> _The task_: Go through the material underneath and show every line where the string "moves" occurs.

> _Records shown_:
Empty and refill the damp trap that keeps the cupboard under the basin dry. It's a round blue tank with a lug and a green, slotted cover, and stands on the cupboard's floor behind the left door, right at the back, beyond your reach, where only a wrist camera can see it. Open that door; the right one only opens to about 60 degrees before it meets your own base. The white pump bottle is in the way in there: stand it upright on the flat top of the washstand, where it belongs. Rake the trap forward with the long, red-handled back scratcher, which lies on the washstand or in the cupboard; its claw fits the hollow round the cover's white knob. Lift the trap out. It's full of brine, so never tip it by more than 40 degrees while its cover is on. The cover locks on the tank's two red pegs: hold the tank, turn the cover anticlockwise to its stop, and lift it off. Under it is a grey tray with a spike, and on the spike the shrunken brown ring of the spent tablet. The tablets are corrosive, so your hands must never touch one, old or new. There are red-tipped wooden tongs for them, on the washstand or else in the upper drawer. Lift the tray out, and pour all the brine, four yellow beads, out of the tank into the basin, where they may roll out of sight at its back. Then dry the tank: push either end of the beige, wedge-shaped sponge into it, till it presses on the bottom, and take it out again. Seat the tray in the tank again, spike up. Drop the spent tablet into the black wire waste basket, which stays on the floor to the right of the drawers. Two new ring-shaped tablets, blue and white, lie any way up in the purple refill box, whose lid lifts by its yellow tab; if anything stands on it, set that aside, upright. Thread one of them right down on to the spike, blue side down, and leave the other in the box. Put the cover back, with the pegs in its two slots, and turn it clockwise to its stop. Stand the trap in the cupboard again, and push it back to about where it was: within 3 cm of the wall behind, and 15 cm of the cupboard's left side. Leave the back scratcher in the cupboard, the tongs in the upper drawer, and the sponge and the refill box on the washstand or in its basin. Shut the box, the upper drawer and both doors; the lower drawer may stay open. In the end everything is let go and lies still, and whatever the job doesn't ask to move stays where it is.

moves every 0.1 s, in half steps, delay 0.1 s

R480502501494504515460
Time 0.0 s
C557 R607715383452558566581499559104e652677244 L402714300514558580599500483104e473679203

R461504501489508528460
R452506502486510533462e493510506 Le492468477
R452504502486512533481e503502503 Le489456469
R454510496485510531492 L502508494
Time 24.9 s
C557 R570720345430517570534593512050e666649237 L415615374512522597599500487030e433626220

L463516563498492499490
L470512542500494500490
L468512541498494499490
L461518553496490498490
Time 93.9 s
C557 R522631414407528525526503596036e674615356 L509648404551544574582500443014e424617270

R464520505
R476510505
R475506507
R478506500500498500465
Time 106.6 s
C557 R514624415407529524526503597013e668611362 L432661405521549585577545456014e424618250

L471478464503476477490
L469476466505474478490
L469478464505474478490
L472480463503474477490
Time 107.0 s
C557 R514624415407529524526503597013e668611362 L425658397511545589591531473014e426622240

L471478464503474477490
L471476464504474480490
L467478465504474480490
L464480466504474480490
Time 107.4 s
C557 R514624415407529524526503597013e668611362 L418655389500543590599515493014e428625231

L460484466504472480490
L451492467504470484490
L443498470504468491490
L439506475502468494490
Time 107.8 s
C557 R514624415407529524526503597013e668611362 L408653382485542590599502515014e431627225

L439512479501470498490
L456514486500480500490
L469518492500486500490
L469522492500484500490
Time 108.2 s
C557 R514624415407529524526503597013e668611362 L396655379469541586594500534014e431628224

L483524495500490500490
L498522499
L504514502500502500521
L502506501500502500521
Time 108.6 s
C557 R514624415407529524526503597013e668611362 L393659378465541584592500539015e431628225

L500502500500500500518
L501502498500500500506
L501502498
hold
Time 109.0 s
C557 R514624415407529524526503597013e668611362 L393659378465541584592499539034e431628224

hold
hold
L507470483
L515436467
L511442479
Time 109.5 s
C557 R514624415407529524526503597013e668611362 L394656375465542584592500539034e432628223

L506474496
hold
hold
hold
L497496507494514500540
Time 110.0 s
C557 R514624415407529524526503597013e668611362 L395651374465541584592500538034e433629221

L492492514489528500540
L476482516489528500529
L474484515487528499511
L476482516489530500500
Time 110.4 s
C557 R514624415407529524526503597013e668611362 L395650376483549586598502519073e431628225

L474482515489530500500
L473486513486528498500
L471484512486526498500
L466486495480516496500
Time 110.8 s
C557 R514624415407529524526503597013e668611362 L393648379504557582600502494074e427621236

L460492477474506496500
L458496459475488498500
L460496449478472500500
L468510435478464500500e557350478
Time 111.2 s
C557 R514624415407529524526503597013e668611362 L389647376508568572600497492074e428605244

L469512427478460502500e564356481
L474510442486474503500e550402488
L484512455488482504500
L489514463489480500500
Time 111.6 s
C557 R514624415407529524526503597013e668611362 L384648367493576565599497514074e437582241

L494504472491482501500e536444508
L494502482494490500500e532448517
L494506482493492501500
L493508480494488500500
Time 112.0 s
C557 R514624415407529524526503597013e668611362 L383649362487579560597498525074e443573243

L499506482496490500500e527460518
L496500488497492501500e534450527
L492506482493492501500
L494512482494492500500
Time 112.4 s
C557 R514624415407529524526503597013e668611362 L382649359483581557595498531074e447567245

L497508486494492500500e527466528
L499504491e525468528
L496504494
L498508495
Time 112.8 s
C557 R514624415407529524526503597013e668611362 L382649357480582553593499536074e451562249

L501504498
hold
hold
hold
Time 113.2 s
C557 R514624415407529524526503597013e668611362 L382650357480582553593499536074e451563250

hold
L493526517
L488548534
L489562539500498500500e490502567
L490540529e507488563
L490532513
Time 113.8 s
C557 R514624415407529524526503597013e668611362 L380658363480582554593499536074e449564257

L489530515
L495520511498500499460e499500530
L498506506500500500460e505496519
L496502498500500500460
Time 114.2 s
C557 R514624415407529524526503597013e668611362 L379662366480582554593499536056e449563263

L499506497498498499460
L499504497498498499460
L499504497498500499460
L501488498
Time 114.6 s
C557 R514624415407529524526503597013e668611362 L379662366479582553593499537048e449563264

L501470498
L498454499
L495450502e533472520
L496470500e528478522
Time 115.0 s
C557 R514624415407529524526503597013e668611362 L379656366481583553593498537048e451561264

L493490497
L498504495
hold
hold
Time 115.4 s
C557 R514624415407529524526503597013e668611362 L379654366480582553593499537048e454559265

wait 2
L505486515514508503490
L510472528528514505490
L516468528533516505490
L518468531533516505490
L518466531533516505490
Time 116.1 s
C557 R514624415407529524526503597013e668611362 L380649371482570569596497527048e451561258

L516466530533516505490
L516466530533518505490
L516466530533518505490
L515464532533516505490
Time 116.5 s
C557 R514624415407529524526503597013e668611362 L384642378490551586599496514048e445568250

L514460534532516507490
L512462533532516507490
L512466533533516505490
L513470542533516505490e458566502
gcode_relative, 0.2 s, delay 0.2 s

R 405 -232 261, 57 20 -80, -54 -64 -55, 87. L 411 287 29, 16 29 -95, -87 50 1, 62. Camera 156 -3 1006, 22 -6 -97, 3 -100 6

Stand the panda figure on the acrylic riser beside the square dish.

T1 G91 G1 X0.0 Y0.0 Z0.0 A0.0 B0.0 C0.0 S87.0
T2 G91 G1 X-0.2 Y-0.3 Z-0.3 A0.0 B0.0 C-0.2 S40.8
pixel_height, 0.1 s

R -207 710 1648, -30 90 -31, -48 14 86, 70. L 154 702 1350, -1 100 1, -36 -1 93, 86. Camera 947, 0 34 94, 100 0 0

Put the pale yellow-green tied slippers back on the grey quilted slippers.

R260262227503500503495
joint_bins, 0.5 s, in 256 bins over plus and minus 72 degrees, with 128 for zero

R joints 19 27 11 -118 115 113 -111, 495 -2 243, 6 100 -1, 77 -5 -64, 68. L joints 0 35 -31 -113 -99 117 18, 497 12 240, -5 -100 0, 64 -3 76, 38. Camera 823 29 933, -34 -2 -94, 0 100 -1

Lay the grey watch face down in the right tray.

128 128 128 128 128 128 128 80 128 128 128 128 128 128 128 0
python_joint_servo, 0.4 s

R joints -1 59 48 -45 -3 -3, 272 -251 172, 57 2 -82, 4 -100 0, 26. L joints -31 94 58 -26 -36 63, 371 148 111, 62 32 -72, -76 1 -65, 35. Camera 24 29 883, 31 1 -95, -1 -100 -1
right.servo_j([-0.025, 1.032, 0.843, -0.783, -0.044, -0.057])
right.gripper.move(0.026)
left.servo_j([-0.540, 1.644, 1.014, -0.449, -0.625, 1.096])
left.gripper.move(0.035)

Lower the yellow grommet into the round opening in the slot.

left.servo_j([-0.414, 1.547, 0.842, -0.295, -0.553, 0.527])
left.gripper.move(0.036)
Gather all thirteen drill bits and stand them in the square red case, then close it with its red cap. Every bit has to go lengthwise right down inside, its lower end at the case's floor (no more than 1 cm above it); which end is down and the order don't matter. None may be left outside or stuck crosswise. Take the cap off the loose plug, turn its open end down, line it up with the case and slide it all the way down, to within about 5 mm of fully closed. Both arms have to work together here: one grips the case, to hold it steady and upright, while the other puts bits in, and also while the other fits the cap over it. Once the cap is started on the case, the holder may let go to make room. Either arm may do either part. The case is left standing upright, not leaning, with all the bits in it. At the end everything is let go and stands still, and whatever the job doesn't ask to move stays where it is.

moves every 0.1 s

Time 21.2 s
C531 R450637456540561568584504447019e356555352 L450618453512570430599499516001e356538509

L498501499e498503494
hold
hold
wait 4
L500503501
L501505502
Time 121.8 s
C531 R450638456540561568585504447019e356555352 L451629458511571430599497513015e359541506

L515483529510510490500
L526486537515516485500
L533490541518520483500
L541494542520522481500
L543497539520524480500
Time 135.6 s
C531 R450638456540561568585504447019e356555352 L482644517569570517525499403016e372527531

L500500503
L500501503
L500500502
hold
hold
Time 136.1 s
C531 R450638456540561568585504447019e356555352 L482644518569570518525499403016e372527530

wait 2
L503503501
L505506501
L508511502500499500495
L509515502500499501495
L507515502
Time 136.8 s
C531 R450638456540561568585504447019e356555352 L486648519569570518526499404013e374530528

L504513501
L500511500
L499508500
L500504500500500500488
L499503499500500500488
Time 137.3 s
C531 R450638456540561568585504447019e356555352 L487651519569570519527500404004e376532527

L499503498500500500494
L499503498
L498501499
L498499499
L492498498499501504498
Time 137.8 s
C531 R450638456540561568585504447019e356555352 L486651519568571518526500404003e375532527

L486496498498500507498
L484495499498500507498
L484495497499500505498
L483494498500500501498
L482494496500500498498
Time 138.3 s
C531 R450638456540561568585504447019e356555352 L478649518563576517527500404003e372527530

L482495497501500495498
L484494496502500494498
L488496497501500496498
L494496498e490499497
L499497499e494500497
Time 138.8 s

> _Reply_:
moves every 0.1 s, in half steps, delay 0.1 s
moves every 0.1 s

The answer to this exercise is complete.